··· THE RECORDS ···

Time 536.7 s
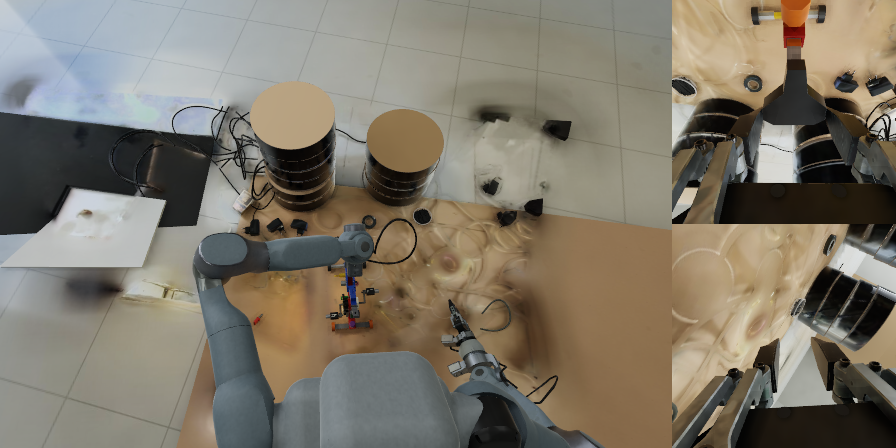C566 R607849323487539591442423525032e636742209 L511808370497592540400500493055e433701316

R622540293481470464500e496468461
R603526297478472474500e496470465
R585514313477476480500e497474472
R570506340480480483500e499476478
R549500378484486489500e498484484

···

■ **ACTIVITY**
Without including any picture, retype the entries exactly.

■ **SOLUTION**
Time 536.7 s
C566 R607849323487539591442423525032e636742209 L511808370497592540400500493055e433701316

R622540293481470464500e496468461
R603526297478472474500e496470465
R585514313477476480500e497474472
R570506340480480483500e499476478
R549500378484486489500e498484484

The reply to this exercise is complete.